Essential medicines require essential diagnostics. The NEJM article has proposed an EDL to set the ball rolling. While many agencies could establish an EDL, WHO is the obvious choice, since they maintain the EML, make health policies, run prequalification programmes, and oversee international health regulations.
So, we call on WHO to take the lead in creating a List of Essential Diagnostics. We also call on key stakeholders (for example, FIND, PATH, TDR, CHAI, GLI, ASLM, GHTC, Stop TB Partnership, Roll Back Malaria, UNAIDS), civil society (for example, MSF, TAG, ACTION), and donors (for example, Global Fund, Bill & Melinda Gates Foundation, UNITAID, USAID) to support WHO to make this happen.

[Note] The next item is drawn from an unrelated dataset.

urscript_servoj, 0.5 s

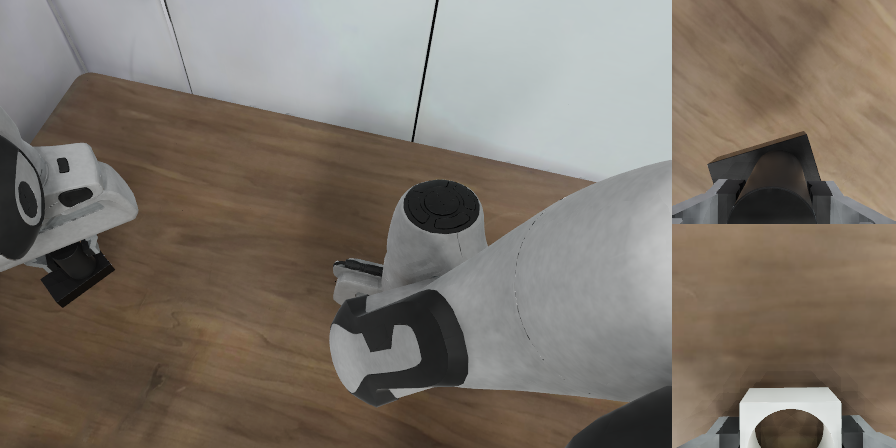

Lee Schroeder is assistant professor at the University of Michigan where he is director of point of care testing and associate director of chemical pathology. Twitter: @leefschroeder
Timothy Amukele is an assistant professor at the Johns Hopkins University School of Medicine where he is the director of the Bayview Medical Center Clinical Laboratories. He is also the medical director of the Makerere University-Johns Hopkins University laboratory in Kampala, Uganda. Twitter: @TimAmukele
Madhukar Pai is a Canada research chair in epidemiology & global health at McGill University, Montreal, Canada. He serves as the director of McGill Global Health Programs, and associate director of the McGill International TB Centre. Twitter: @paimadhu
Authors’ competing interests: None declared.